Proposed approach

We intend to eliminate the FEAVO anomalies by finding an accurate velocity model, then by downward continuing the data through it until under the FEAVO-causing velocity anomalies. The velocity will be found by migration velocity analysis (MVA), an iterative inversion process whose optimization goal is not fitting the recorded data, but providing the best focused migrated image Biondi and Sava (1999). The chapter pertaining to velocity analysis in Biondi (2001a) shows (with examples) why dipping reflectors in laterally varying velocity media require the velocity analysis to be performed in the migrated domain (image domain) instead of the unmigrated domain (data domain). A wave-equation MVA (WEMVA) Sava (2000) will be used instead of a ray-based MVA Clapp (2001). The advantages of the former over the latter are detailed in the WEMVA chapter of Biondi (2001a). One particular advantage is the better treatment of amplitudes by wave-equation methods.

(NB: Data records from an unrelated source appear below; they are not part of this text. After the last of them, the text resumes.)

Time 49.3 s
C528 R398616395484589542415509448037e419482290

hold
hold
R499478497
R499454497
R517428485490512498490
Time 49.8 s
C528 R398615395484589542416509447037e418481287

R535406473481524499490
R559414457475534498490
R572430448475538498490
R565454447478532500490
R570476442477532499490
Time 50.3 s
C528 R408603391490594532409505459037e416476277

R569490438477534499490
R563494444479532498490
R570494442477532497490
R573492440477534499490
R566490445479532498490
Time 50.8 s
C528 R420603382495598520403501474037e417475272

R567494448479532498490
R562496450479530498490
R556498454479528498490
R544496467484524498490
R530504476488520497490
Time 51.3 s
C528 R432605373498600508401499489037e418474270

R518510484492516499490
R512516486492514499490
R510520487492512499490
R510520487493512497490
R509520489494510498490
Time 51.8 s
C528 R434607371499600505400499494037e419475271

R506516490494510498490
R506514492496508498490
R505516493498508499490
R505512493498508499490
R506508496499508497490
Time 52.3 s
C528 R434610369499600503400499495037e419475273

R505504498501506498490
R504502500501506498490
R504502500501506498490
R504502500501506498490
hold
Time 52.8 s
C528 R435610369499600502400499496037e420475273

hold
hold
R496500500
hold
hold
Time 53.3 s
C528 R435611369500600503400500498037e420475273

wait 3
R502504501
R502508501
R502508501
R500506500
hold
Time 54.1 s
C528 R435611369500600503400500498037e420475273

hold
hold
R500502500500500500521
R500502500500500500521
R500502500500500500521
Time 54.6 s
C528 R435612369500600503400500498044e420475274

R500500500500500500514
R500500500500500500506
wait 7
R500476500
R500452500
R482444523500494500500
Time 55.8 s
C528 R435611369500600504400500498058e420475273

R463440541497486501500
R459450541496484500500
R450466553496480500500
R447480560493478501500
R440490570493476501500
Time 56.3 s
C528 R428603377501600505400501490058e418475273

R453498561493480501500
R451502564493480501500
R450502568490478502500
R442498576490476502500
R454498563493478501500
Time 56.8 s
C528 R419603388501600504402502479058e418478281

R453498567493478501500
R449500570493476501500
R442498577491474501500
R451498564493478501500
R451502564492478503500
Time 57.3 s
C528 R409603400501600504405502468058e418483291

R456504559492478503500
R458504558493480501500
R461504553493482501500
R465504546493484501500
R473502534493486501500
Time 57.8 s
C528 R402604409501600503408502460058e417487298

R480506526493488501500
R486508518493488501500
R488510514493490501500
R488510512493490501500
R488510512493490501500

The usual WEMVA criterium describing the quality of the image is flatness in angle gathers. This is directly related to traveltime anomalies. As it is visible in Figure 1a, the traveltime changes associated with the FEAVO effect are very small and they do not produce curvatures in angle gathers. Biondi and Sava (1999) show on a synthetic, and this paper will show on a real dataset, that FEAVO anomalies keep their ``V'' shapes through prestack migration and conversion from offset to angle gathers. Therefore, the fitting goal of the inversion must be related to the distribution of amplitudes in the midpoint-angle space. The desired image will not exhibit these characteristic ``V'' patterns.

The inversion will proceed as follows: the wavefield at a certain depth is downward continued a depth step down through the known velocity model with an accurate (nonlinear) operator. The result is transformed to angle domain and a ``perfect'' image is created by eliminating the FEAVO anomalies. A image perturbation ($\Delta W$) is obtained by substracting the two images, and is backprojected through an invertible operator in order to obtain a velocity update ($\Delta s$). The velocity model is updated and the cycle proceeds again, until $\Delta W$ becomes negligible. The construction of the operator that links $\Delta s$ and $\Delta W$ is very important. The number of iterations and the accuracy of the result depends on its accurate invertibility. In order to make it invertible, Born Sava and Biondi (2001b) or other Sava and Fomel (2002) types of linearization are employed.